Photographs Are Not Transparent Jonathan Cohen (joncohen@aardvark.ucsd.edu) University of California, San Diego Aaron Meskin (aaron.meskin@ttu.edu) Texas Tech University

Plan of Attack Walton on transparency A proposed response: egocentric spatial information Why doxastic solutions are no good Our non-doxastic proposal

Walton on Transparency For Walton, photographs are special because “transparent”: when I visually attend to a photograph of Granny, I see Granny. Photographs are visual prosthetics, just like mirrors, telescopes, eyeglasses. We use these to see what is spatiotemporally remote. He is not kidding.

Benefits of Transparency Explains counterfactual dependency. Explains preservation of visual similarities, non-preservation of non-visual similarities. Explains the evidential status of photographs.

Cost of Transparency It strikes most (plausibly including Walton) as extremely counterintuitive.

A Common Response Currie: “With ordinary seeing, we get information about the spatial and temporal relations between the object seen and ourselves….Photographs on the other hand do not convey egocentric information.” Carroll: “I submit that we do not speak literally of seeing objects unless I can perspicuously relate myself spatially to them--i.e., unless I know (roughly) where they are in the space I inhabit.”

The Doxastic Response S sees x only if S holds beliefs (/knows/makes judgments) about the egocentric spatial relations between S and x.

Walton's Response Case 1: long series of mirrors at unkown angles. Walton claims we see (prosthetically) despite lack of egocentric spatial beliefs. Case 2: object in front of face, but I suspect mirrors might be intervening. Walton claims we see (non-prosthetically) despite lack of egocentric spatial beliefs.

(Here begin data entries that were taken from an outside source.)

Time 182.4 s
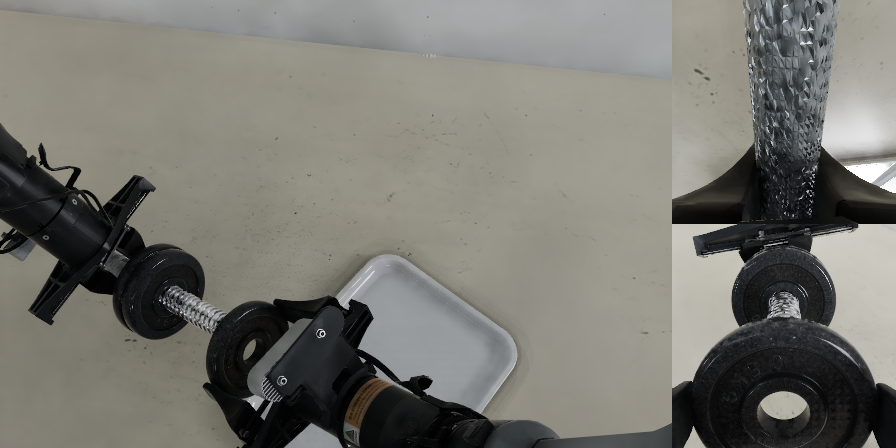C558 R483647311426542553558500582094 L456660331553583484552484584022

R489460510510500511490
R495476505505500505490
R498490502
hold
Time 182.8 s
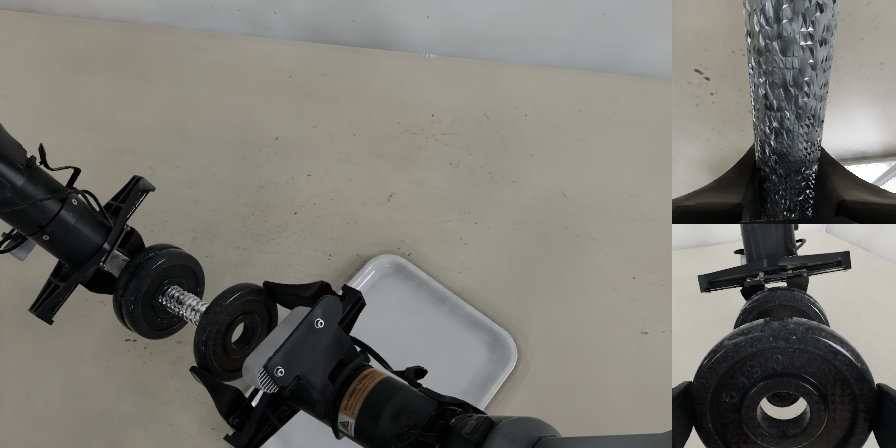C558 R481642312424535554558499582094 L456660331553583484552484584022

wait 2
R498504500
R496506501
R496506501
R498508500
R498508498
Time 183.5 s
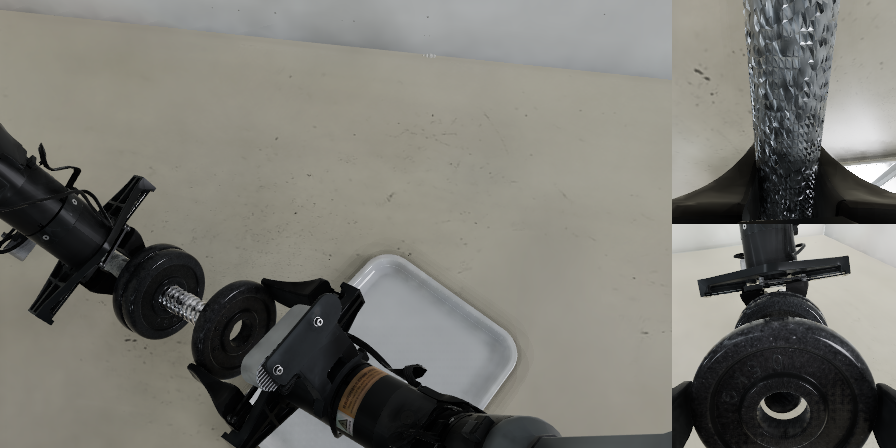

Outcome: A Long Road Leading Nowhere Could weaken doxastic requirements to explain why we see in Walton's cases – require only belief that object is in the same general space. Walton could invent new cases where we see despite absence of more general beliefs. Could weaken further....

Alternatively: The Orientation Condition Carroll: “I can orient my body spatially to what I see…But when I see a photograph I cannot orient my body to the photographed objects.” S sees x only if S can orient its body with respect to x. Problem: Seeing with locked-in syndrome.

The fundamental problem with the doxastic approach Belief is fragile with respect to perturbations that leave seeing intact, so no particular doxastic state can be necessary for seeing. For example, skepticism can undermine almost any belief. But skeptics see. Cf. Dretske Seeing and Knowing

Notice Where the Problem Lies No problem with egocentric spatial information per se. Problem from doxastic element. Therefore, we'll propose a non-doxastic account in terms of egocentric spatial information. Our theory will be (epistemically) externalist.

Reliable Processes and Information A belief-forming process is reliable to the extent that it is disposed to produce true beliefs. S1 is a reliable source of information about S2 just in case the conditional probability of S2, given S1, is 1 (and the conditional probability of S2 not given S1 is less than 1).

A Non-doxastic Condition on Object Seeing x sees y through a visual process z only if z is a reliable source of information about the egocentric location of y with respect to x. Mirrors are transparent because they reliably supply information about the egocentric location of the depicta with respect to viewers. Similarly for telescopes, periscopes, microscopes, eyeglasses, etc.

Caveats Our condition is necessary but not sufficient. Reliable sources of information can fail on occasions: individual failures don't make mirrors opaque. Reliability and information carrying are externalist – non-doxastic. We evade problems with doxastic responses. Is this dispute merely verbal? We don't think so.

Cases Where We See Non-prosthetic seeing and uncontroversial prosthetic seeing (eyeglasses, telescopes) allowed. Seeing through a single mirror is fine. The skeptic continues to see through many mirrors.

Cases Where We Don't No seeing through photography, film, video: these are not reliable sources of egocentric spatial information. No seeing through paintings (even photorealist).